On midlife vulnerability and custard

Where’s the fucking zest?

Lisa Renee
5 min readMay 7, 2023
Group IV, No 7, The Ten Largest, Adulthood, Hilma af Klint, 1907

“There is no greater power in the world than the zest of a postmenopausal woman.” Margaret Mead

I just went to the post office, my first outing in weeks after a long, miserable (supposedly non-Covid) illness. Driving there, I felt like a naked baby bird, possibly not yet ready for the chilly, spring world. After weeks of rain and budding, it’s gorgeous out there, leaning lush. The greens are popping and the sky is particularly big and wet, all conspiring to stir awe in my raw, post-sick self. I drove, gape-mouthed and slow, into the tiny town for my big adventure, shaky like a shut-in with a day pass.

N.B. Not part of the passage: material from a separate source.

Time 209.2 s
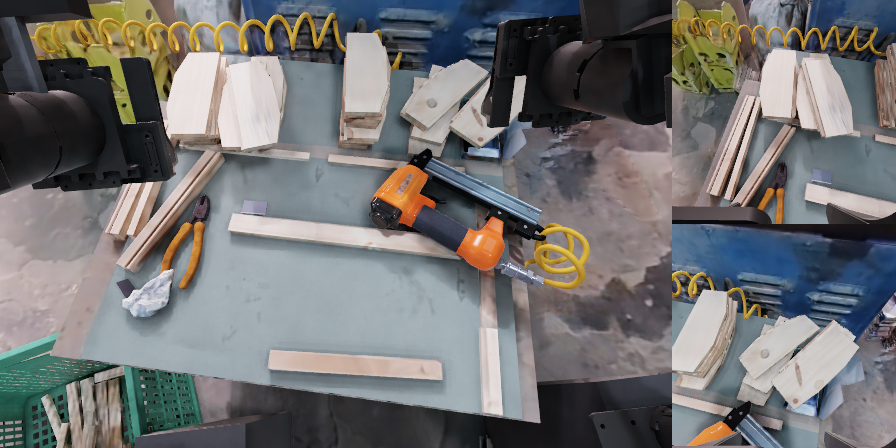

Midlife has been a study in vulnerability, in ways I didn’t see coming and still don’t totally understand. Whereas vulnerability was a bug of my youth, it’s been a feature of my midlife. It was situational before, showing up in challenging circumstances or prompted by difficult people. I’m a little ashamed to admit that, in the before times, I viewed vulnerability as a sort of weakness. Now, in the after, it’s the default, the landscape of the highly sensitive person. The universe has a way of punishing me for stupid opinions.